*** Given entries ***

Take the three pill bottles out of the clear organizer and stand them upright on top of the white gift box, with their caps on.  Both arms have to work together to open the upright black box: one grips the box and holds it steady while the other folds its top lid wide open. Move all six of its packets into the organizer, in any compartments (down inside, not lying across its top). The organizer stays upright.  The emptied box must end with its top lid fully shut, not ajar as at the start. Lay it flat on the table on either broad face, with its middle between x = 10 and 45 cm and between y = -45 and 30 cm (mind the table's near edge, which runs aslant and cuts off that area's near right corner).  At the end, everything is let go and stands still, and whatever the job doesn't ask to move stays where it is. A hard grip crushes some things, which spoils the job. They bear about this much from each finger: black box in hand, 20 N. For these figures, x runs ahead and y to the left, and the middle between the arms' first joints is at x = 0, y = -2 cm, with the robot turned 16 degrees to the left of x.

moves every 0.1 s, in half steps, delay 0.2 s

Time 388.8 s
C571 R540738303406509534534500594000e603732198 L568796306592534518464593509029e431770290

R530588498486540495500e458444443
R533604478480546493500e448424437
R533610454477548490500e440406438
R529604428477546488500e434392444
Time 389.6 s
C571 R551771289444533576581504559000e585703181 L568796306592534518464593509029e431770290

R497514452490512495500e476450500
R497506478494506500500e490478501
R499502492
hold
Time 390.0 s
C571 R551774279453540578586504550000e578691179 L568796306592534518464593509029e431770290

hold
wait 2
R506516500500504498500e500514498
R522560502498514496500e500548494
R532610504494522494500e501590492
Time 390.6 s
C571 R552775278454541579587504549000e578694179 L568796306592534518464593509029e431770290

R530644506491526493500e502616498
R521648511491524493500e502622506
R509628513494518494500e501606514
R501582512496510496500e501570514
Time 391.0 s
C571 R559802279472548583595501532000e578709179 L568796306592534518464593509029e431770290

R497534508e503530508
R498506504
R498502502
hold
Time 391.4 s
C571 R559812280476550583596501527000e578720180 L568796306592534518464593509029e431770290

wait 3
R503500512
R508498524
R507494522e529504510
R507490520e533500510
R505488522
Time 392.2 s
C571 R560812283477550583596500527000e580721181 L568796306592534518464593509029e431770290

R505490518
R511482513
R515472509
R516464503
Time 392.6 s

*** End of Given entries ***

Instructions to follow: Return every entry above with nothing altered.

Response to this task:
Take the three pill bottles out of the clear organizer and stand them upright on top of the white gift box, with their caps on.  Both arms have to work together to open the upright black box: one grips the box and holds it steady while the other folds its top lid wide open. Move all six of its packets into the organizer, in any compartments (down inside, not lying across its top). The organizer stays upright.  The emptied box must end with its top lid fully shut, not ajar as at the start. Lay it flat on the table on either broad face, with its middle between x = 10 and 45 cm and between y = -45 and 30 cm (mind the table's near edge, which runs aslant and cuts off that area's near right corner).  At the end, everything is let go and stands still, and whatever the job doesn't ask to move stays where it is. A hard grip crushes some things, which spoils the job. They bear about this much from each finger: black box in hand, 20 N. For these figures, x runs ahead and y to the left, and the middle between the arms' first joints is at x = 0, y = -2 cm, with the robot turned 16 degrees to the left of x.

moves every 0.1 s, in half steps, delay 0.2 s

Time 388.8 s
C571 R540738303406509534534500594000e603732198 L568796306592534518464593509029e431770290

R530588498486540495500e458444443
R533604478480546493500e448424437
R533610454477548490500e440406438
R529604428477546488500e434392444
Time 389.6 s
C571 R551771289444533576581504559000e585703181 L568796306592534518464593509029e431770290

R497514452490512495500e476450500
R497506478494506500500e490478501
R499502492
hold
Time 390.0 s
C571 R551774279453540578586504550000e578691179 L568796306592534518464593509029e431770290

hold
wait 2
R506516500500504498500e500514498
R522560502498514496500e500548494
R532610504494522494500e501590492
Time 390.6 s
C571 R552775278454541579587504549000e578694179 L568796306592534518464593509029e431770290

R530644506491526493500e502616498
R521648511491524493500e502622506
R509628513494518494500e501606514
R501582512496510496500e501570514
Time 391.0 s
C571 R559802279472548583595501532000e578709179 L568796306592534518464593509029e431770290

R497534508e503530508
R498506504
R498502502
hold
Time 391.4 s
C571 R559812280476550583596501527000e578720180 L568796306592534518464593509029e431770290

wait 3
R503500512
R508498524
R507494522e529504510
R507490520e533500510
R505488522
Time 392.2 s
C571 R560812283477550583596500527000e580721181 L568796306592534518464593509029e431770290

R505490518
R511482513
R515472509
R516464503
Time 392.6 s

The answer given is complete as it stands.